About the same time Locke published the "Two Treatises of Government," which are now in the reader's hands. They had been licensed for printing on the 23rd of August, 1689.

This argument for Civil Liberty was but a few months old when attacks upon his arguments for Religious Liberty in the "Letter concerning Toleration," compelled Locke to defend his position. He did this in a "Second Letter on Toleration," which was published in June, 1690, followed afterwards by a "Third Letter concerning Toleration," in June, 1692.

In the next year, 1693, Locke sought to deepen the foundations of another of the great supports of civilized society, by publishing his "Thoughts concerning Education." Still seeking to add strength to the foundations of his country's power and well-being, his next work was in aid of religious faith; a book on "The Reasonableness of Christianity," published in the summer of 1695, nine years before his death. Thus he had dealt in a few years immediately following the Revolution of 1688-9 with all that is most vital in the constitution of a State.

Here we are concerned especially with Locke's part in the argument upon the limit of authority. Richard Hooker, arguing in 1593 for the Church as established by Elizabeth against those who objected to a Church Polity with laws and usages of human institution, proposed in the first book of his "Laws of Ecclesiastical Polity" to consider what is the foundation of law. His purpose was to prove that laws are the product of man's reason, means adapted to an end; maintained by the majority so long as they attain their end, and subject to change with change of circumstance, by the same action of human reason in readjusting means for the more certain attainment of the end desired. Hooker's pur

pose was to show that the Puritans were wrong when they desired to found upon Revelation, and draw wholly from the Bible those arrangements for Church government which had been adopted by the use of Reason-which also is God's gift-to the conditions which it seemed to the majority most necessary to observe at that time for due maintenance of the Church in England. With the Church wholly in his mind, Hooker hardly thought of the possible applications of his argument to Civil Polity; but if he had thought much of them he would not have avoided saying what he thought was true.
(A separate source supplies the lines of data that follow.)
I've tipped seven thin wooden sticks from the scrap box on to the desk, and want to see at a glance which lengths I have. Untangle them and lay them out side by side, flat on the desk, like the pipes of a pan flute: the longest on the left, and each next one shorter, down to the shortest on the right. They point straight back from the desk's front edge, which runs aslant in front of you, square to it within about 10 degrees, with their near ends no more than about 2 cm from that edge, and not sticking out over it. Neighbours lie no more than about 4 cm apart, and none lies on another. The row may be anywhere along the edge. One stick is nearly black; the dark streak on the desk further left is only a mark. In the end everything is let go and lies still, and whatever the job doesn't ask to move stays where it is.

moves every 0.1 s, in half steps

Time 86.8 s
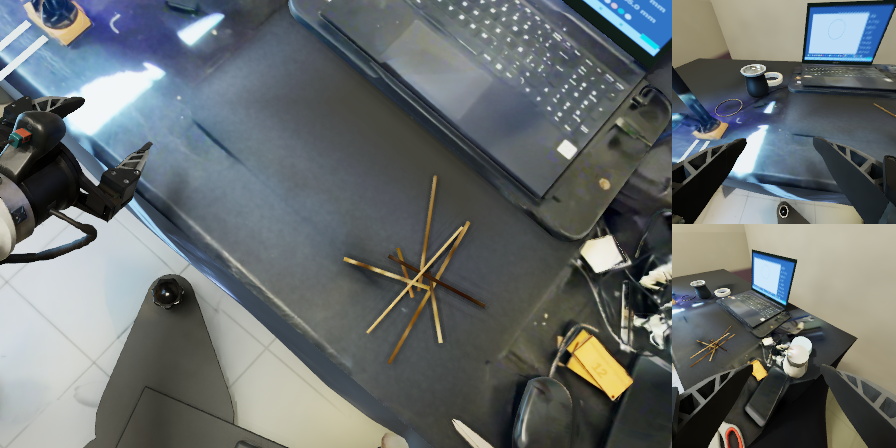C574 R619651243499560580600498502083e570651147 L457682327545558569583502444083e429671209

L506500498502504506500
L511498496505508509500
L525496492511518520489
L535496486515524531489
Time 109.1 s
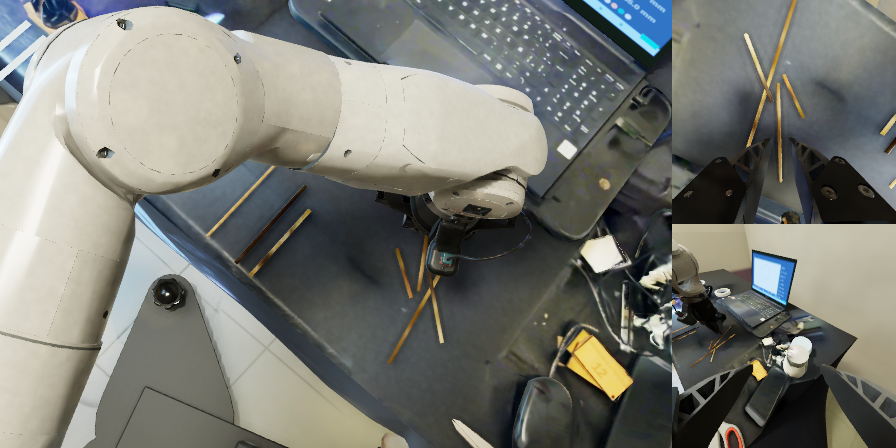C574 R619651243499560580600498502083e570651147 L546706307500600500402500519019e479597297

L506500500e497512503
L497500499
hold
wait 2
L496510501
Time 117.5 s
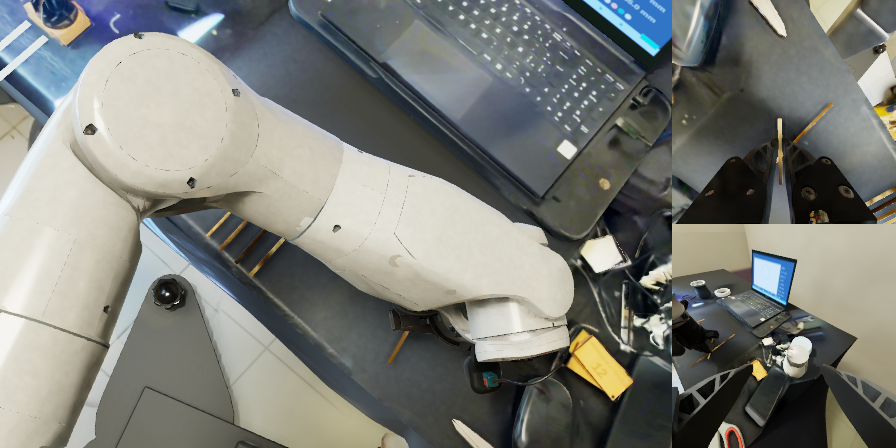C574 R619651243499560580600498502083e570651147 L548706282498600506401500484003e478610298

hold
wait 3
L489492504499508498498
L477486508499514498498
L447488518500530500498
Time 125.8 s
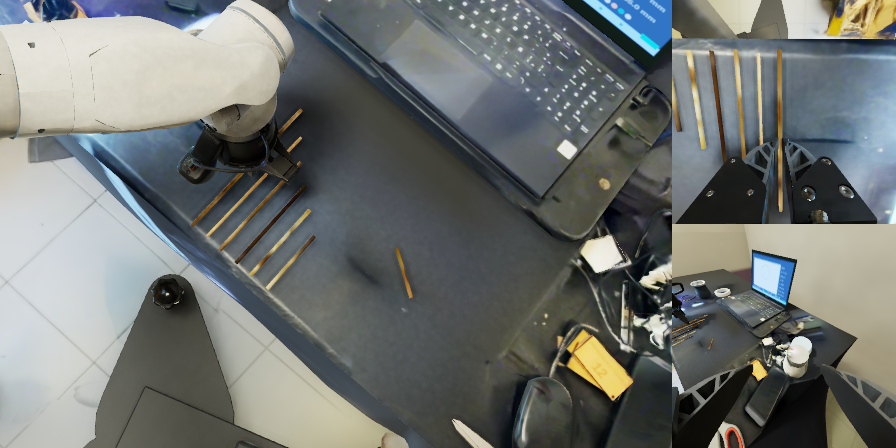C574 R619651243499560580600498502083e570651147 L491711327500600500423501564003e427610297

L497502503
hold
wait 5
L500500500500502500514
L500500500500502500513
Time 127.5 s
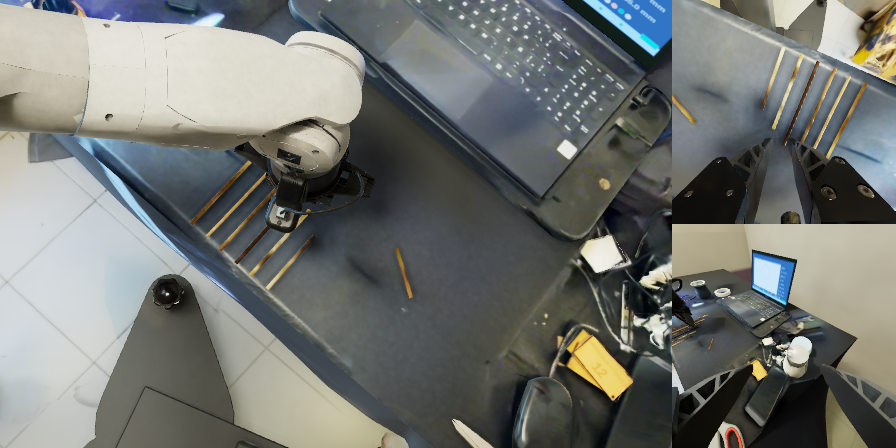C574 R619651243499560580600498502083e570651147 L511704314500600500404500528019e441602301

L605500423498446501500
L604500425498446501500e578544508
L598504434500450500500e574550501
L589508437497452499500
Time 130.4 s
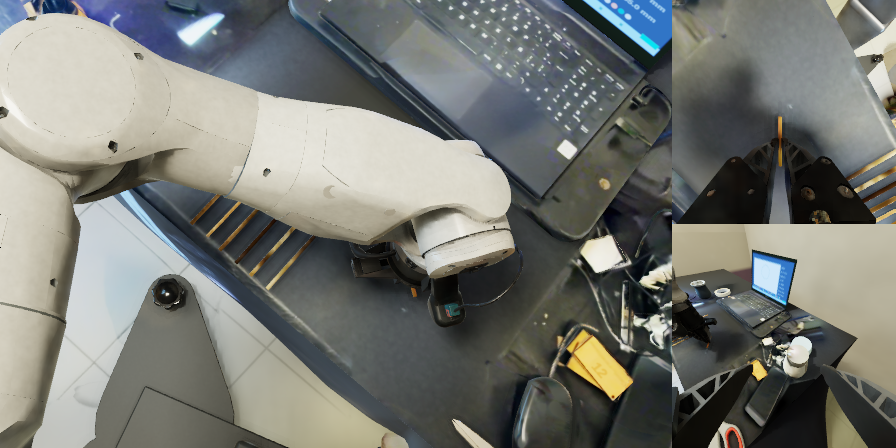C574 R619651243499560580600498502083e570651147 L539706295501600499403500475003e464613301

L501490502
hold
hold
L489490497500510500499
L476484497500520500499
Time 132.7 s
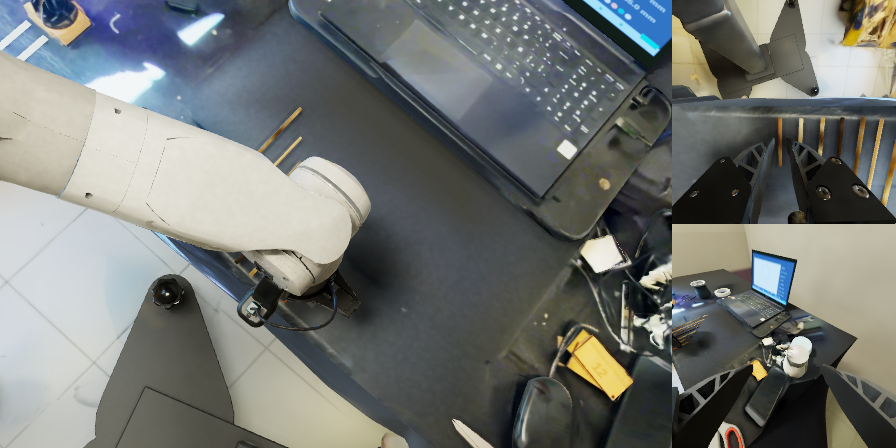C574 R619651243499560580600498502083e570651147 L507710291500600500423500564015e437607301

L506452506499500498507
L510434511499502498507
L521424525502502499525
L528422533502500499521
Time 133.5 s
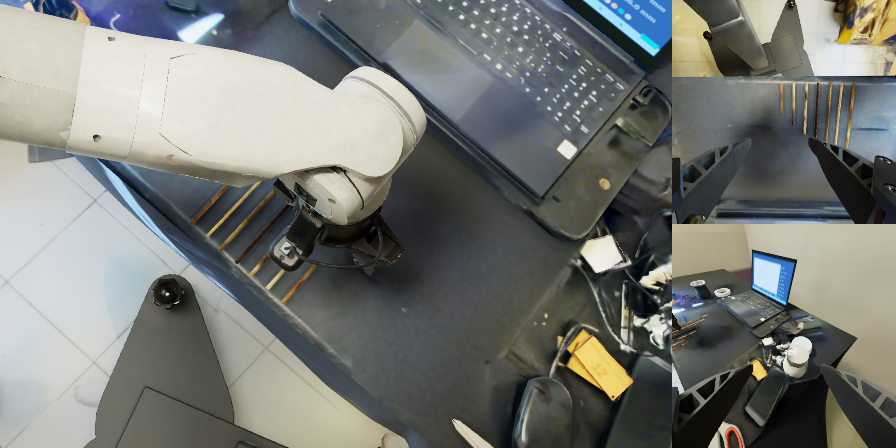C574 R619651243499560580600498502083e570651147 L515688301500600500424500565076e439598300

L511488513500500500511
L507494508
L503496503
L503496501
But the pure-minded Hooker was the great defender of the Church Establishment; his name, therefore, in the days of conflict, of which Locke's "Two Treatises" were a product, was as that of a great captain of their own in the ears of men who battled, often as honestly but seldom as reasonably, for the maintenance of old forms of authority in Church and State. Yet the foundation of Hooker's argument was the foundation also of Locke's; and Locke had especial satisfaction when, in his "Two Treatises of Civil Government," he quoted Hooker as the "judicious Hooker." That adjective, “the judicious," was made current by Locke's use of it in this book, and thus turned what had seemed to his adversaries

their best gun against themselves. Revelation, Hooker had taught, is concerned only with matter of faith, for all else God has given to man Reason as his guide. Men equal by Nature seek communion and fellowship with others, to supply the defects that are in them when living singly and solely by themselves. This was the cause of men's uniting themselves at the first in politic societies; which societies could not be without government, nor government without a distinct law of its own, serving to direct even Nature depraved to a right end. All men desire to lead in this world a happy life. That life is led most happily wherein all virtue is exercised without impediment or let. To take away mutual grievances and wrongs there was no way but by an agreement among men, ordaining some kind of government public, and by yielding themselves subject thereunto. Strifes and troubles would be endless, except they gave their common consent all to be ordered by some whom they should agree upon; without which consent there was no reason that one man should take upon him to be lord or judge over another. So that, in a word, all public rule, of what kind soever, seemeth evidently to have risen from deliberate advice, consultation, and composition between men, judging it convenient and behoveful. These views of Hooker on the social compact are chiefly given in his own words. He goes on to show that if they began by resting central authority in the will of a ruler, "they saw that to live by one man's will became the cause of all man's misery.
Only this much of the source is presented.